Le Tribunal Administratif de Châlons-en-Champagne rejette la requête de M. B... qui demandait l'effacement de son inscription au fichier des personnes recherchées (FPR). La juridiction estime que cette demande, formulée à titre principal, constitue une injonction inadmissible, le juge administratif ne pouvant se substituer à l'administration. La requête est donc déclarée manifestement irrecevable sur le fondement de l'article R. 222-1 du code de justice administrative.
Texte intégral
Vu la procédure suivante :
Par une requête, enregistrée le 27 décembre 2025, M. A... B... demande au tribunal de procéder à l’effacement de son inscription au fichier des personnes recherchées (FPR).
Vu les autres pièces du dossier.
Vu le code de justice administrative.
Considérant ce qui suit :
1. Aux termes de l’article R. 222-1 du code de justice administrative : « Les présidents de tribunal administratif (…) peuvent, par ordonnance : / (…) 4° Rejeter les requêtes manifestement irrecevables, lorsque la juridiction n'est pas tenue d'inviter leur auteur à les régulariser ou qu'elles n'ont pas été régularisées à l'expiration du délai imparti par une demande en ce sens ; (...) ».
2. En dehors des hypothèses prévues par les articles L. 911-1 à L. 911-4 du code de justice administrative, et dont ne relève pas la présente requête, le juge administratif ne peut être saisi, à titre principal, que de conclusions à fin d’annulation d’une décision, le cas échéant assorties de conclusions à fin d’injonction, ou de conclusions indemnitaires.
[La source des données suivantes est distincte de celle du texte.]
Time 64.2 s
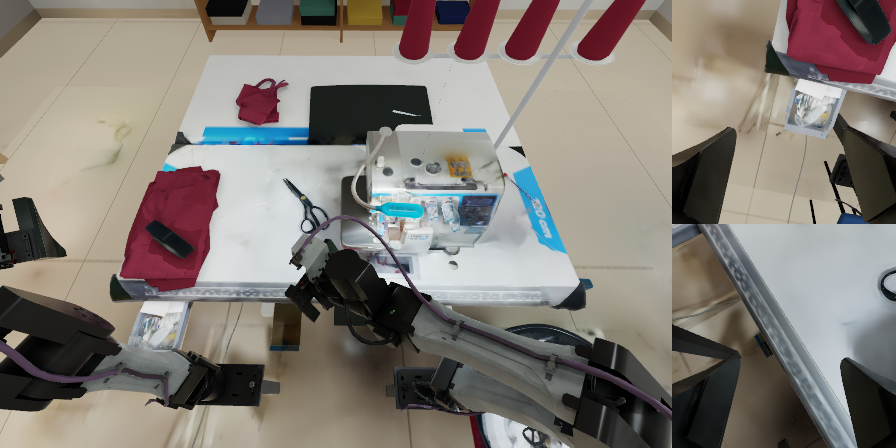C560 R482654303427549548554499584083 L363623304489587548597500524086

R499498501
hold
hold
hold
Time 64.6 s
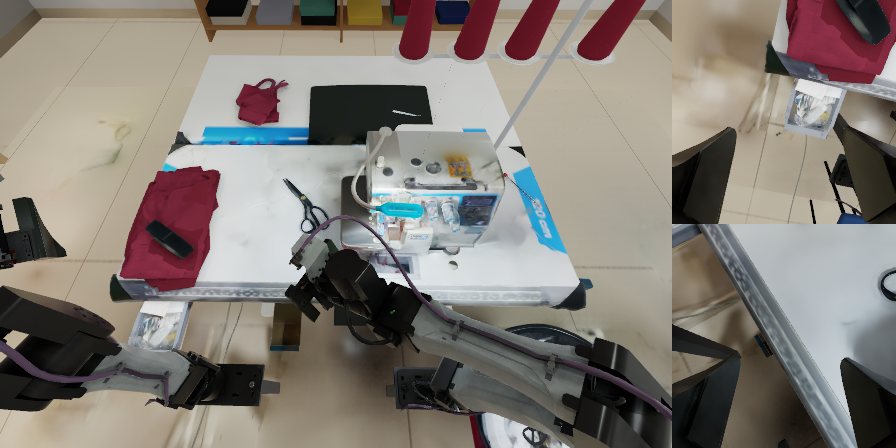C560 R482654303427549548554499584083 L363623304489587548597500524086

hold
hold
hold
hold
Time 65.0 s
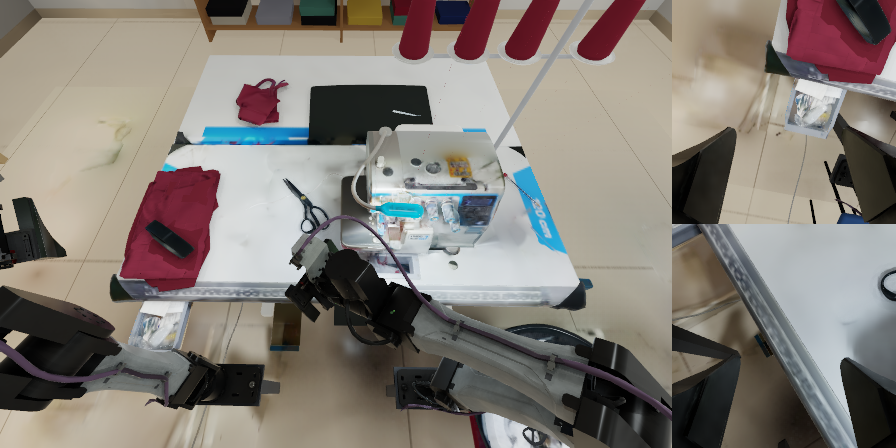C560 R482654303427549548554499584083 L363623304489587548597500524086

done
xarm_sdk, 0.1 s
Il n’appartient donc au juge administratif ni de délivrer des injonctions à l’administration ni de faire lui-même œuvre d’administrateur en se substituant à l’administration.
3. En se bornant à demander au tribunal de procéder à l’effacement de son inscription au FPR, M. B... ne formule aucune demande d’annulation d’une décision administrative ou de condamnation de l’administration. Or, de telles conclusions s’analysent comme des conclusions à fin d’injonction présentées à titre principal. Ainsi la requête de M. B... ne contenant que des conclusions à fin d’injonction présentées à titre principal est, dès lors, entachée d’une irrecevabilité manifeste et doit, être rejetée, en application des dispositions du 4° de l’article R. 222-1 du code de justice administrative.
O R D O N N E :
Article 1er : La requête de M. B... est rejetée.
Article 2 : La présente ordonnance sera notifiée à M. A... B....
Fait à Châlons-en-Champagne, le 3 mars 2026.
Le président de la 2ème chambre
signé
D. Babski
La République mande et ordonne au ministre de l’intérieur, en ce qui le concerne et à tous commissaires de justice à ce requis en ce qui concerne les voies de droit commun, contre les parties privées, de pourvoir à l’exécution de la présente décision.